Power Consumption and Conclusions
The power consumption on the ASUS 9800 GT Matrix card is right on par with that of the Galaxy model – 163 watts at idle and about 245 watts under a full load. The AMD cards are bit more efficient when paired with the Intel chipset motherboard while at idle but are still right at that 240+ watts under load.
We have come to know and love the G92 GPU from NVIDIA – after all we have had dozens of graphics cards built around this technology pass across our test bench over the last 12 months or so. The 9800 GT 512MB solution is a great gaming performer that we have seen drop in price over that same period (thought known as the 8800 GT as well) and would wager that you could throw even the latest PC games at with more than acceptable results. Our tests show just that in fact.

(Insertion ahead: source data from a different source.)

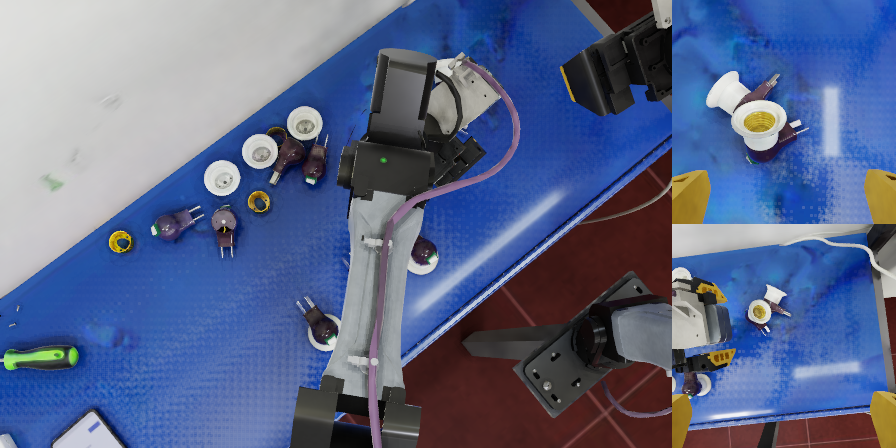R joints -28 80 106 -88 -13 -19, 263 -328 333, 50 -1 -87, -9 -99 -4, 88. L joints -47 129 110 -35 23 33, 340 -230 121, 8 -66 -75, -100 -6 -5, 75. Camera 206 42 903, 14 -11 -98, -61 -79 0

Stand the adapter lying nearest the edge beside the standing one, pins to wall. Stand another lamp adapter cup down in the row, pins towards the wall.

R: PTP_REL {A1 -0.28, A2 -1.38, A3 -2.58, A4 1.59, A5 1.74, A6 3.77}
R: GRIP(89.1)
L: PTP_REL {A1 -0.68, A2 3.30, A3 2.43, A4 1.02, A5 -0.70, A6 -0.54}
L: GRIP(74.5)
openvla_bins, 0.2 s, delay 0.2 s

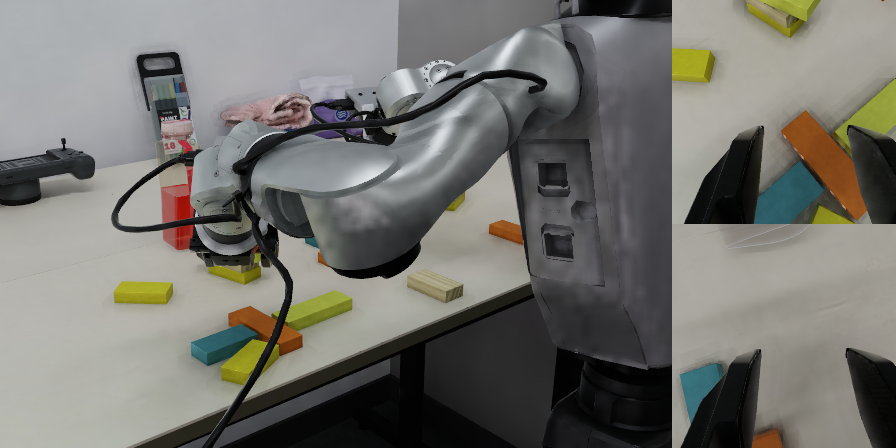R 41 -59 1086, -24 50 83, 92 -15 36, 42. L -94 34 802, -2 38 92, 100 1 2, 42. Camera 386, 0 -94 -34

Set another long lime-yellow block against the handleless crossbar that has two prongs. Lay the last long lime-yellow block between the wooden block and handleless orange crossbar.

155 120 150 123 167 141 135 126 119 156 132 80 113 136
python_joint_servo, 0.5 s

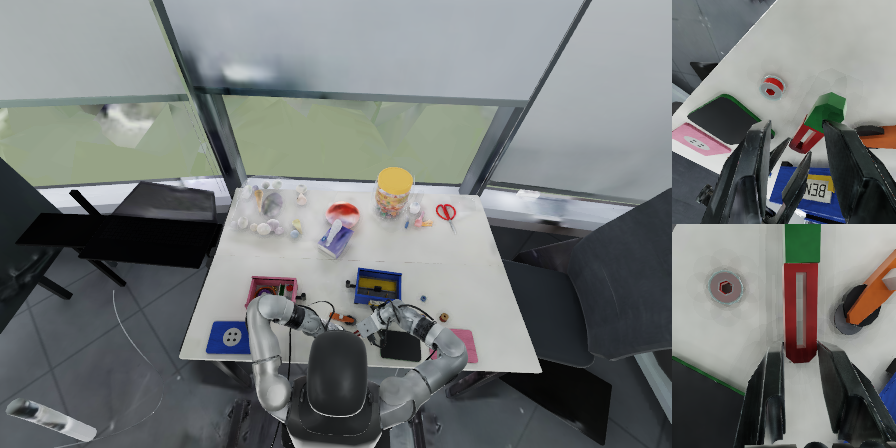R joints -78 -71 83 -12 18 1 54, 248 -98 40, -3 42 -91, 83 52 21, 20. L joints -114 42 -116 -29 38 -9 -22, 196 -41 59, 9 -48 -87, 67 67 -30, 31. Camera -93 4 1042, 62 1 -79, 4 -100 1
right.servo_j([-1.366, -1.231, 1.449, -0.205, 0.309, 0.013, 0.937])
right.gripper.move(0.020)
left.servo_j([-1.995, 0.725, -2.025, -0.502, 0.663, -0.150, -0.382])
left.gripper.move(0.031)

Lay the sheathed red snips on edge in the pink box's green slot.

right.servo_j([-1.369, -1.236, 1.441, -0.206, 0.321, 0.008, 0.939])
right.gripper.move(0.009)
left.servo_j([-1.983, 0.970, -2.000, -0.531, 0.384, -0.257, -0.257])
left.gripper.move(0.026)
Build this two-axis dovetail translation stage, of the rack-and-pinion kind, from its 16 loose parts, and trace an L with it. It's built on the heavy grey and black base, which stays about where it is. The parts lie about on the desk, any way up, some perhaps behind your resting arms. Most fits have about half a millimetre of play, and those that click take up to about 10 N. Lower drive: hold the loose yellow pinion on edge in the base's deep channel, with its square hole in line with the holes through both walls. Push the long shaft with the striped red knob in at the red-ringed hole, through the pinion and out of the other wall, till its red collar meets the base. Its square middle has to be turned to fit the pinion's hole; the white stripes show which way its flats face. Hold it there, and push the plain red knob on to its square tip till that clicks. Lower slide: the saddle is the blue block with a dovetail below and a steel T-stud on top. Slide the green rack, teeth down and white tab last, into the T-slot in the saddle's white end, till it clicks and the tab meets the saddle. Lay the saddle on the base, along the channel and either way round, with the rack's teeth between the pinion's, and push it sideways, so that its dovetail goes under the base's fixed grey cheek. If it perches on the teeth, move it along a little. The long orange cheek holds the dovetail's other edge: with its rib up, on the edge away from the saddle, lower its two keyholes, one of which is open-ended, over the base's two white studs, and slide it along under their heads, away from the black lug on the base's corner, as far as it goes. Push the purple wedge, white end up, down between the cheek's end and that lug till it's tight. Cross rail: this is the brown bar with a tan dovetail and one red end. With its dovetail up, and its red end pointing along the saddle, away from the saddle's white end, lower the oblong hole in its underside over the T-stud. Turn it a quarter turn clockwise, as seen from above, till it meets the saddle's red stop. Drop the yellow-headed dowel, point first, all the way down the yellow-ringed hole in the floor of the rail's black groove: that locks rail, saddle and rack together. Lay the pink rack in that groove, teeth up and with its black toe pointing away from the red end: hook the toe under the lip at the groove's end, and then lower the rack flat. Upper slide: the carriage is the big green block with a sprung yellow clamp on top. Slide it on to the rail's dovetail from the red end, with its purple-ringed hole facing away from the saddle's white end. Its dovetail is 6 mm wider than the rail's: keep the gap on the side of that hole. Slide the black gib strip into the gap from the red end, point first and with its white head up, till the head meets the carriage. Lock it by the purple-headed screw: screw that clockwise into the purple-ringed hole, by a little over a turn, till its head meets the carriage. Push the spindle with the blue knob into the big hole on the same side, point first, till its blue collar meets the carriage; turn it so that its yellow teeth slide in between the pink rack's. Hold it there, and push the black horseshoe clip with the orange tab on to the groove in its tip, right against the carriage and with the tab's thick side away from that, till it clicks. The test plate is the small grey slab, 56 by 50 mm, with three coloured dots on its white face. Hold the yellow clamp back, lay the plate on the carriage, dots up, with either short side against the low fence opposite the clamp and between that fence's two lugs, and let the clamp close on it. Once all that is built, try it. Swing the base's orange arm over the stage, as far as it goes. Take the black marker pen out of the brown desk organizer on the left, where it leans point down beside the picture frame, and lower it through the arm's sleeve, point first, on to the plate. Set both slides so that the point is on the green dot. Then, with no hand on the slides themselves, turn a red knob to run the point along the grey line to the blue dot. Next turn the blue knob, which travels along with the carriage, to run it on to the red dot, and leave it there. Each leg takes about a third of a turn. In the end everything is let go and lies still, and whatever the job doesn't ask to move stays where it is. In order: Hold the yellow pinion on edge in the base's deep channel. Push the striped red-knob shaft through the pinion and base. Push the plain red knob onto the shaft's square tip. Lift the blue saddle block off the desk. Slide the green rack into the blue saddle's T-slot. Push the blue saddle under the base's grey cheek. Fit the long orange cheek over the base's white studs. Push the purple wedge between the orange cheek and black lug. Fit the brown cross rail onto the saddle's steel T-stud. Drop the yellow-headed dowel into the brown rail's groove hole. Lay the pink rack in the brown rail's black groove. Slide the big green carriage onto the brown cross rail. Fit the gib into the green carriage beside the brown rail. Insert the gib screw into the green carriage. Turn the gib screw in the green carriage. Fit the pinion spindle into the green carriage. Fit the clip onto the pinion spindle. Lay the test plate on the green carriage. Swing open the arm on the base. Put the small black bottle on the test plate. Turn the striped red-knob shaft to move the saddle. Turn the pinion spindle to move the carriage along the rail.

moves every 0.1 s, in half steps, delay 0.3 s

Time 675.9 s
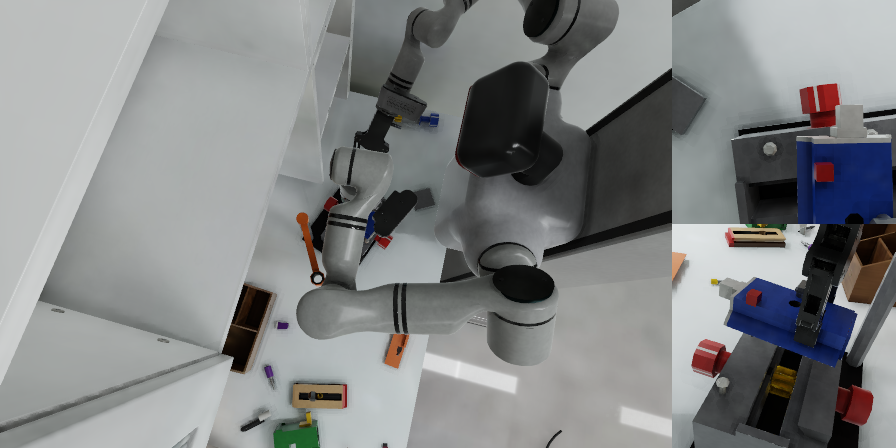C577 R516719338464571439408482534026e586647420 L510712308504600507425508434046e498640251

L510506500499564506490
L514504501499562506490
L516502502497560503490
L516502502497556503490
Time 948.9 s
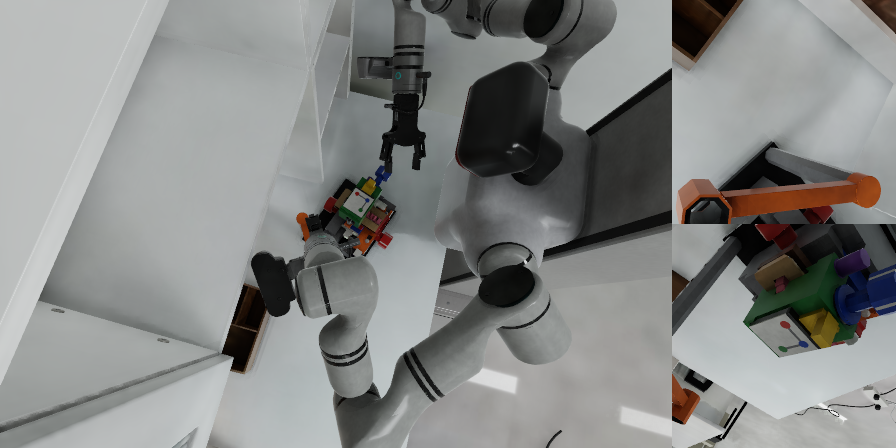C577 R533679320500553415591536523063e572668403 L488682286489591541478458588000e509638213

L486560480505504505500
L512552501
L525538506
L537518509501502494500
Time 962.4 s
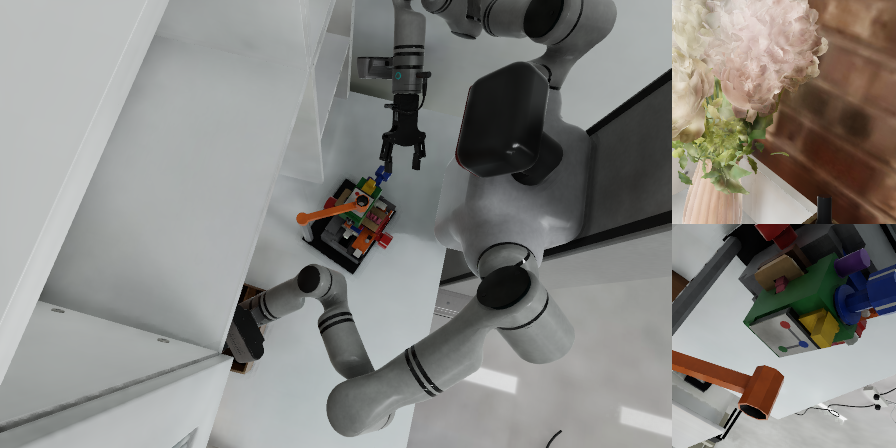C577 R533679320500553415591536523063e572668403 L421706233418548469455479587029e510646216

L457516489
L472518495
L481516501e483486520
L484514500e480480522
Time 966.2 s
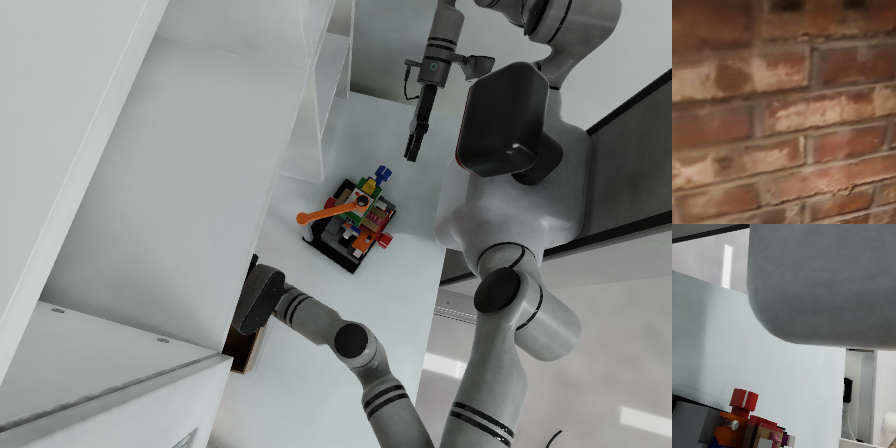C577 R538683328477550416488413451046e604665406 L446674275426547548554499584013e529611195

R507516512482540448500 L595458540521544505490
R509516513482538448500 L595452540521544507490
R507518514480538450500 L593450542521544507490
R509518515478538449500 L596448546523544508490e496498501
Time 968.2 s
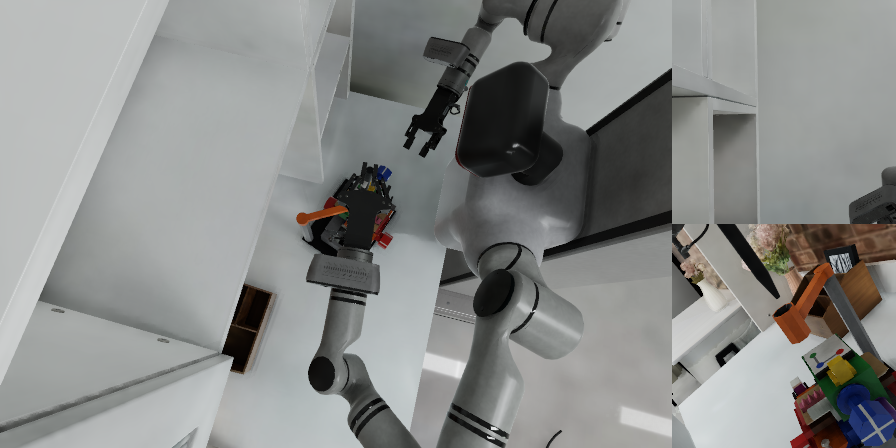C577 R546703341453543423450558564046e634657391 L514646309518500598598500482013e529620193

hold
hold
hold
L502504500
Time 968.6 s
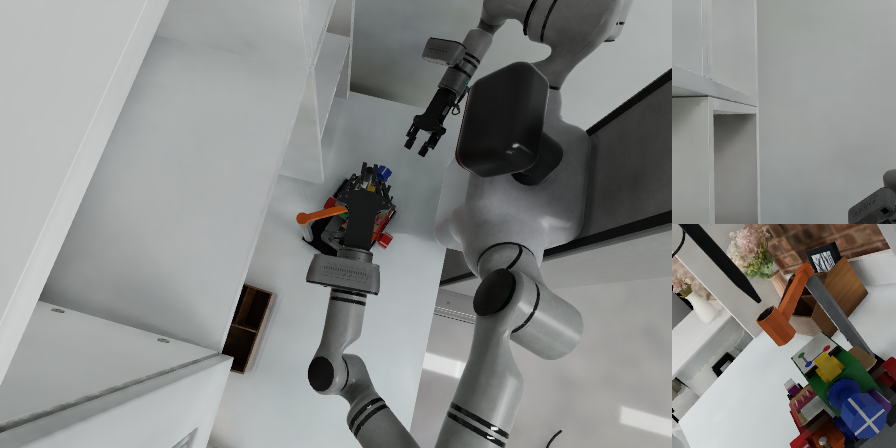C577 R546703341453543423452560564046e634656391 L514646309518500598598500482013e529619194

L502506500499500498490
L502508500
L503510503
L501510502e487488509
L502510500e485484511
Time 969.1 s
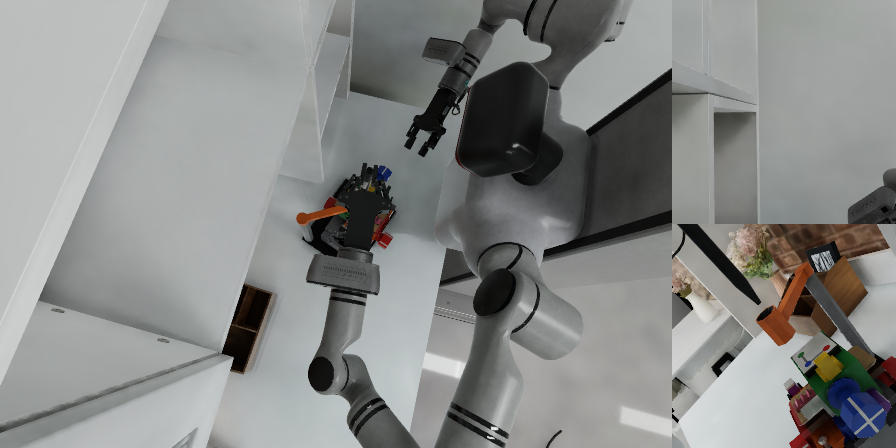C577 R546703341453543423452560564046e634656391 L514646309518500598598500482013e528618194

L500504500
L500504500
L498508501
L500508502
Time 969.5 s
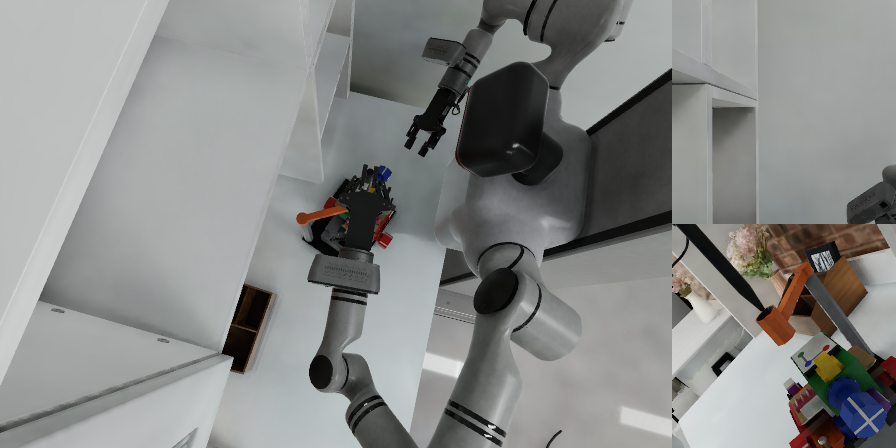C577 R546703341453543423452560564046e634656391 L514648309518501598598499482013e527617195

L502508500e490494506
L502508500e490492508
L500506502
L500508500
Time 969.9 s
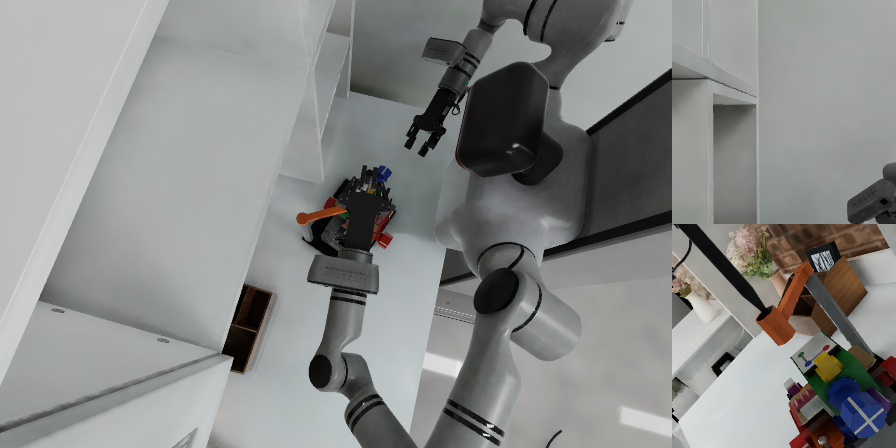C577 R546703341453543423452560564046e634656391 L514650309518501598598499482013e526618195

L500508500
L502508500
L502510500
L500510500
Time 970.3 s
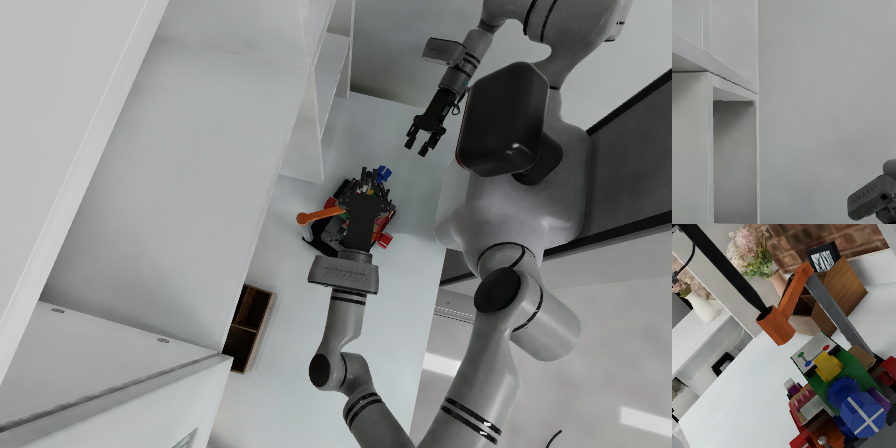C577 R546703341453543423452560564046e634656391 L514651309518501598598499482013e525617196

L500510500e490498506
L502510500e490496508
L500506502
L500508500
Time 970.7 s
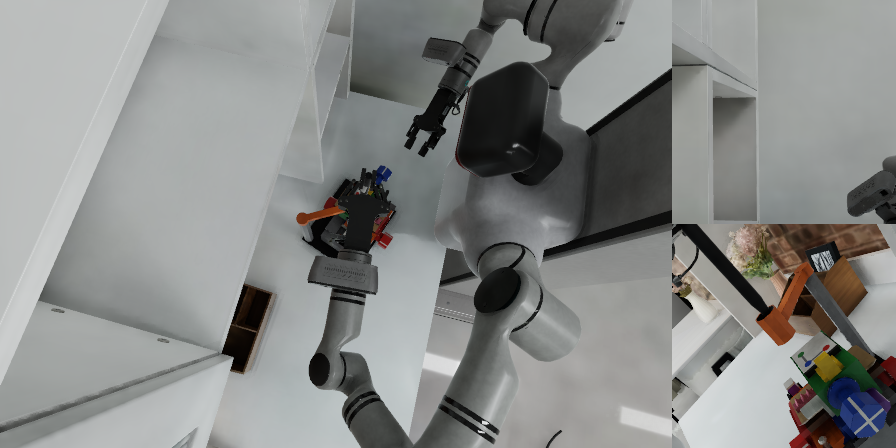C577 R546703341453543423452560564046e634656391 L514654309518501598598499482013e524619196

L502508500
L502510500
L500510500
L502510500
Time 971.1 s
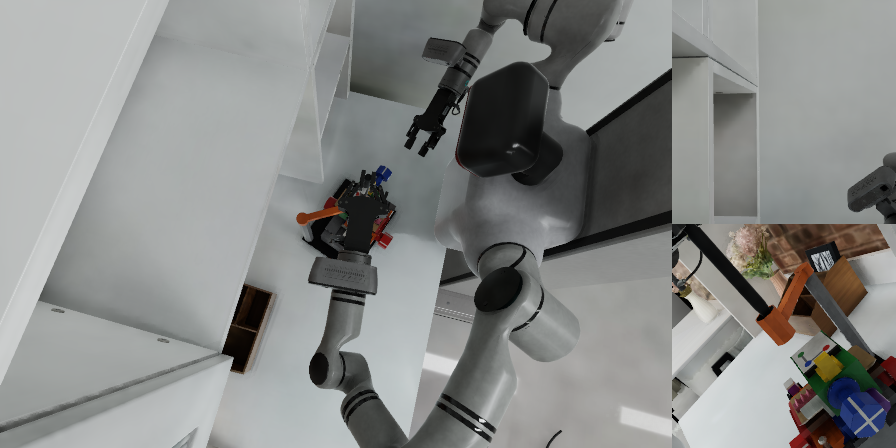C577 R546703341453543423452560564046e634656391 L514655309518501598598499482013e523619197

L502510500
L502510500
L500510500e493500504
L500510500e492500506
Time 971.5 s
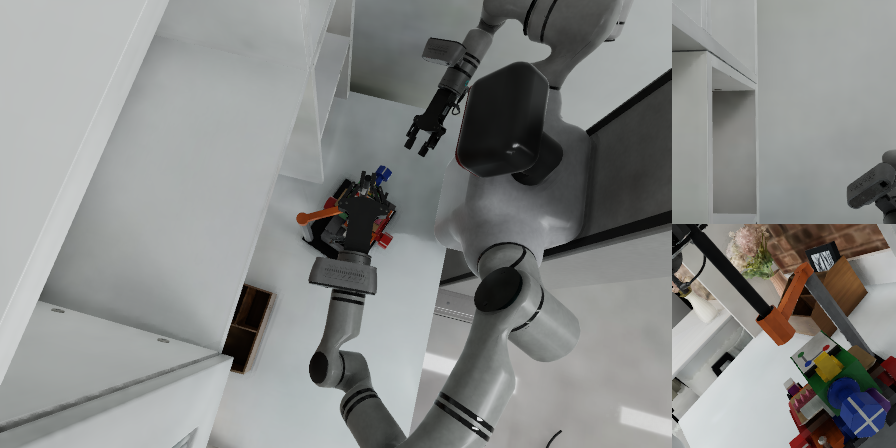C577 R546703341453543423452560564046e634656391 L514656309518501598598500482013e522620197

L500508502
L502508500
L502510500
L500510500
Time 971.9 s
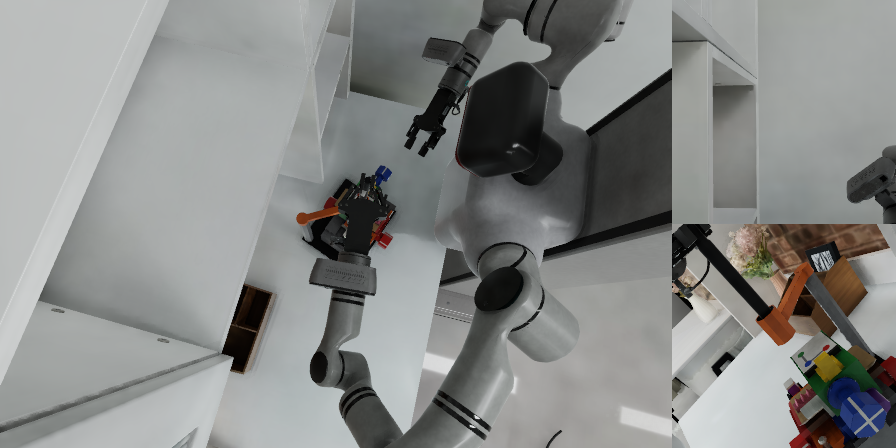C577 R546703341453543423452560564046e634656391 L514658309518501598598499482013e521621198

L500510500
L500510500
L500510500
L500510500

For our short round of benchmarks, including Bioshock, Call of Duty 4 and Crysis, the ASUS 9800 GT Matrix, with its overclock core, shader and memory speeds, was able to produce playable frame rates at 1600×1200 and 2048×1536 in most cases. Not only that, but the brand-new Radeon HD 4830 512MB is only just competing with the 9800 GT, not beating it out right. And since these two products are similar in price that gives NVIDIA and its partners, like ASUS, a fighting chance to make some money this holiday.
Features and Extras
Most GeForce 9800 GT cards, or any GeForce brand actually, tend to be pretty plain when it comes to out-of-the-box features. The ASUS GeForce 9800 GT Matrix moves past the standard pair of DVI ports to offer some nice on-board features including an HDMI port and an integrated optical digital audio output. There is still a TV output connection that supports both standard definition S-Video and component HDTV output via the included dongle.
Overall, the Matrix has a complete package for gamers as well as enthusiasts that want to mix some gaming and home theater action.
Pricing and Availability
As of this writing, you can find the ASUS EN9800 GT Matrix 512MB card for about $129 at a handful of online retailers. About a year ago, this same technology, but running a few clocks lower, would have cost you more than $260 so to say that gaming prices on the PC have dropped significantly would be an understatement. The 9800 GTs primary competitor, the AMD Radeon HD 4830 512MB, is going for about $119 in some places making the debate for the best mid-range graphics a continuing process.
The ASUS ENG9800 GT Matrix 512MB graphics card is one of our favorite new low-to-mid-range graphics cards that you can pick up today for well under $150. If you are looking for an upgrade to an aging GPU of your own and don’t have much money to spend, this overclocked G92-based product will fit the bill perfectly.